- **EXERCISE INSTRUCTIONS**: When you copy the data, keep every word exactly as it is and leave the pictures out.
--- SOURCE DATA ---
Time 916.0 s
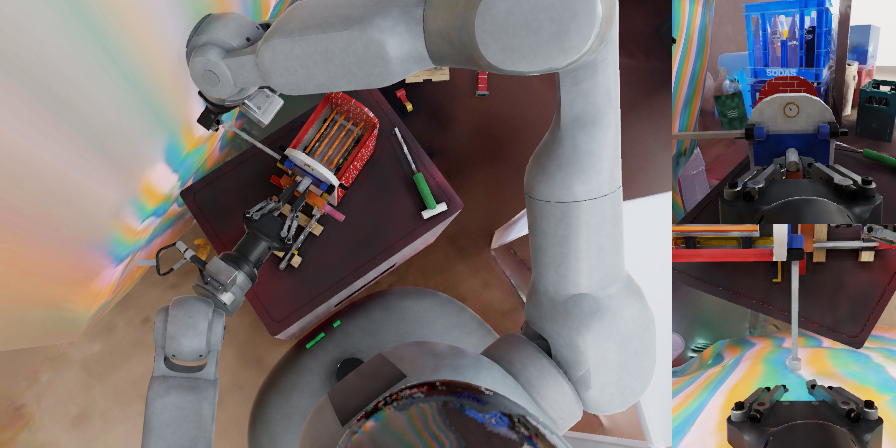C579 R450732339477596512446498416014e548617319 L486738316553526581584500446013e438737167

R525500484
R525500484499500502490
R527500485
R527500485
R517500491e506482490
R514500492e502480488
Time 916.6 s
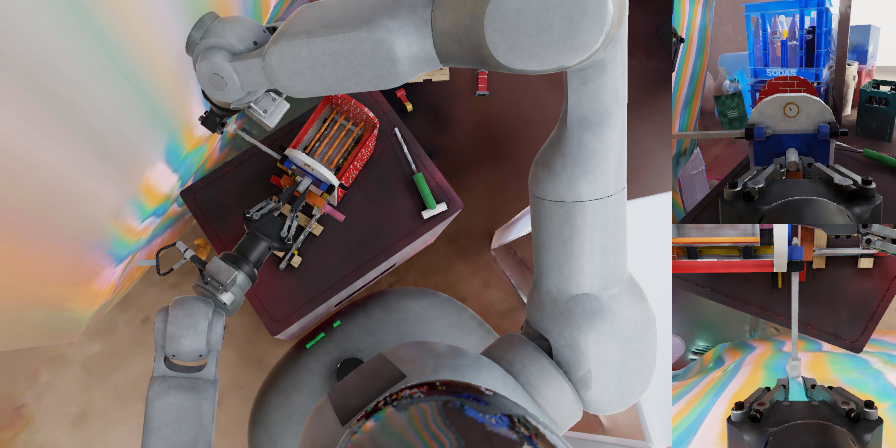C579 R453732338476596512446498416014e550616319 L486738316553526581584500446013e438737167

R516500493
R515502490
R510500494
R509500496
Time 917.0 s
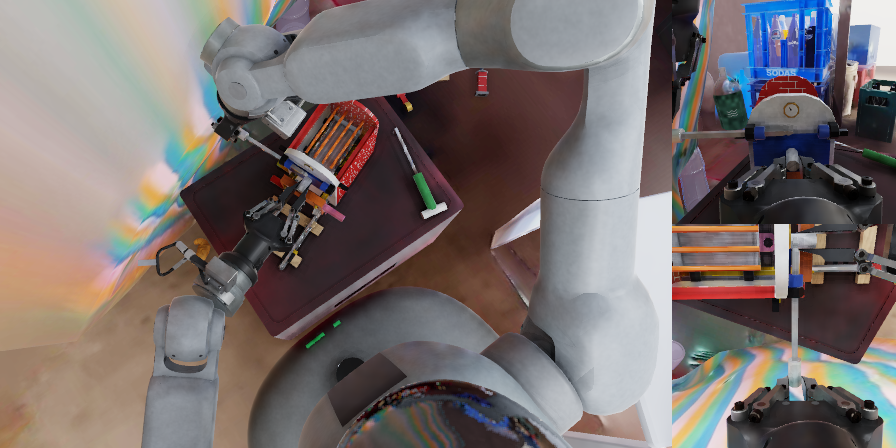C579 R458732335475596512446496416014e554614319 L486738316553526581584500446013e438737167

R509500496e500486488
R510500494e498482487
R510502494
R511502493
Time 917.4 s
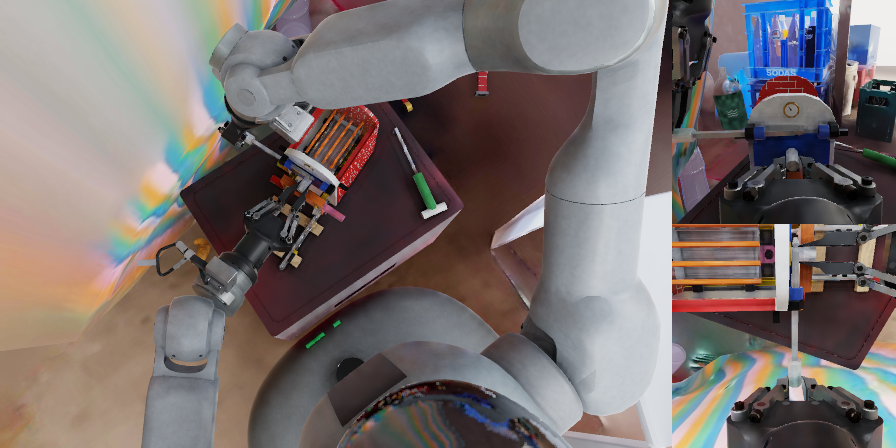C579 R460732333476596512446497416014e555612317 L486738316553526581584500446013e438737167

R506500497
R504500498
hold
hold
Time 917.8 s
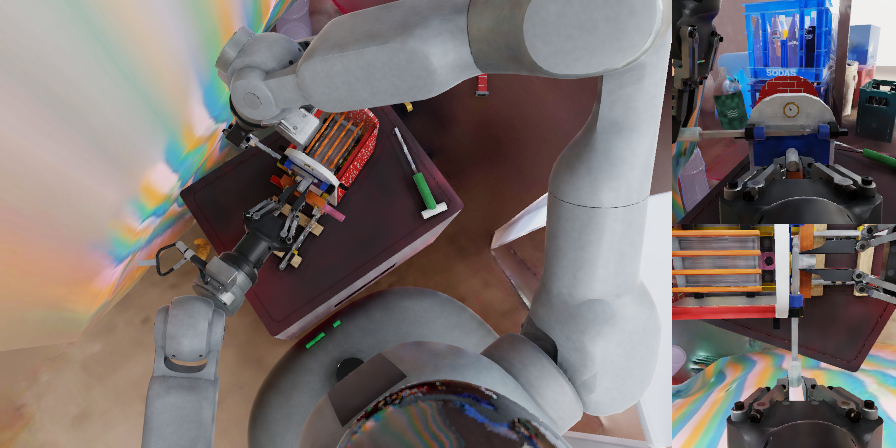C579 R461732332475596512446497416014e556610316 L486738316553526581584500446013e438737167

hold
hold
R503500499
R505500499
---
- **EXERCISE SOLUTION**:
Time 916.0 s
C579 R450732339477596512446498416014e548617319 L486738316553526581584500446013e438737167

R525500484
R525500484499500502490
R527500485
R527500485
R517500491e506482490
R514500492e502480488
Time 916.6 s
C579 R453732338476596512446498416014e550616319 L486738316553526581584500446013e438737167

R516500493
R515502490
R510500494
R509500496
Time 917.0 s
C579 R458732335475596512446496416014e554614319 L486738316553526581584500446013e438737167

R509500496e500486488
R510500494e498482487
R510502494
R511502493
Time 917.4 s
C579 R460732333476596512446497416014e555612317 L486738316553526581584500446013e438737167

R506500497
R504500498
hold
hold
Time 917.8 s
C579 R461732332475596512446497416014e556610316 L486738316553526581584500446013e438737167

hold
hold
R503500499
R505500499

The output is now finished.